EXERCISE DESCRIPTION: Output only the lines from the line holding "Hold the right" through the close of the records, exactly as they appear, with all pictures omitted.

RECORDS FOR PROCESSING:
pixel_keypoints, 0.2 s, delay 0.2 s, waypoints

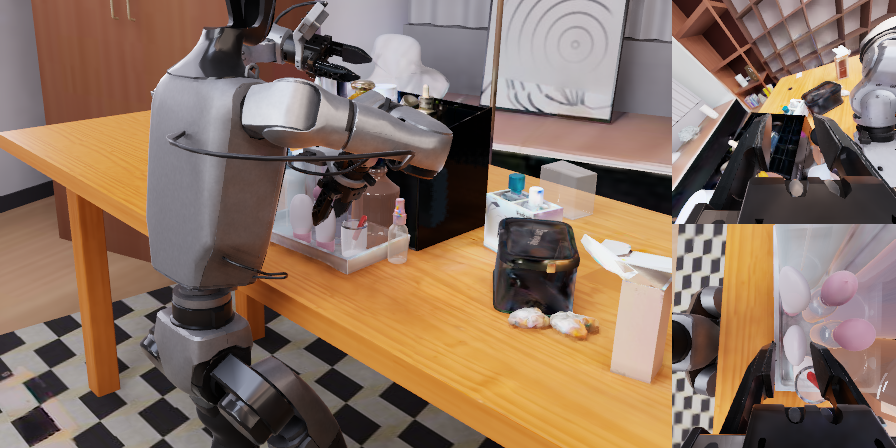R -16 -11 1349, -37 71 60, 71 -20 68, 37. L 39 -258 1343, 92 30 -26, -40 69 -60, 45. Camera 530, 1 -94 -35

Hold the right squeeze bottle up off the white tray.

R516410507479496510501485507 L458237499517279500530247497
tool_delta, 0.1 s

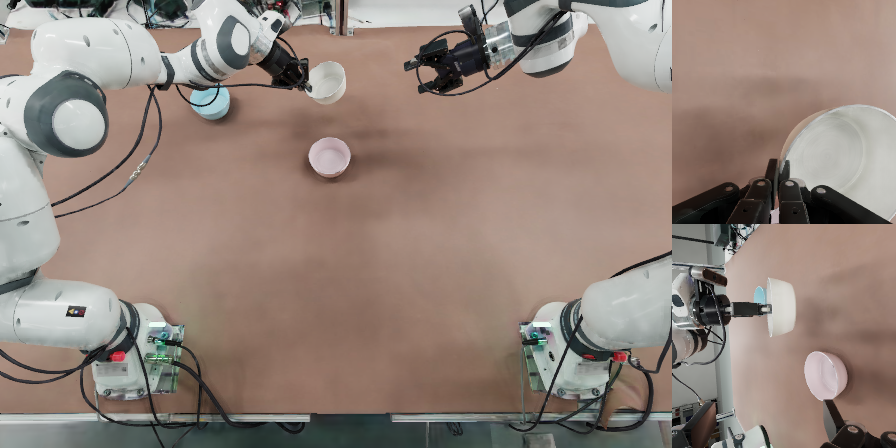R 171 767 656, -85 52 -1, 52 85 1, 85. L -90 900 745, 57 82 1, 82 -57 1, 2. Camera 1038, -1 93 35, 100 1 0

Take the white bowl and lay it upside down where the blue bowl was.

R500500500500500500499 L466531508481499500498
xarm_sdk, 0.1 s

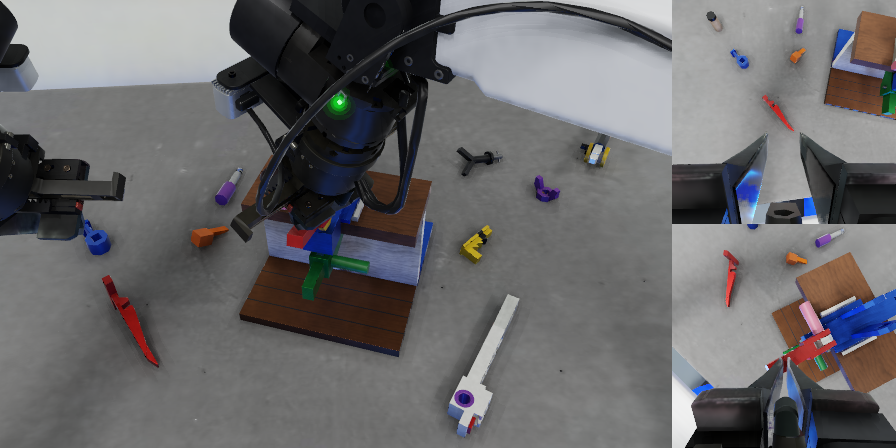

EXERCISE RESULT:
Hold the right squeeze bottle up off the white tray.

R516410507479496510501485507 L458237499517279500530247497
tool_delta, 0.1 s

R 171 767 656, -85 52 -1, 52 85 1, 85. L -90 900 745, 57 82 1, 82 -57 1, 2. Camera 1038, -1 93 35, 100 1 0

Take the white bowl and lay it upside down where the blue bowl was.

R500500500500500500499 L466531508481499500498
xarm_sdk, 0.1 s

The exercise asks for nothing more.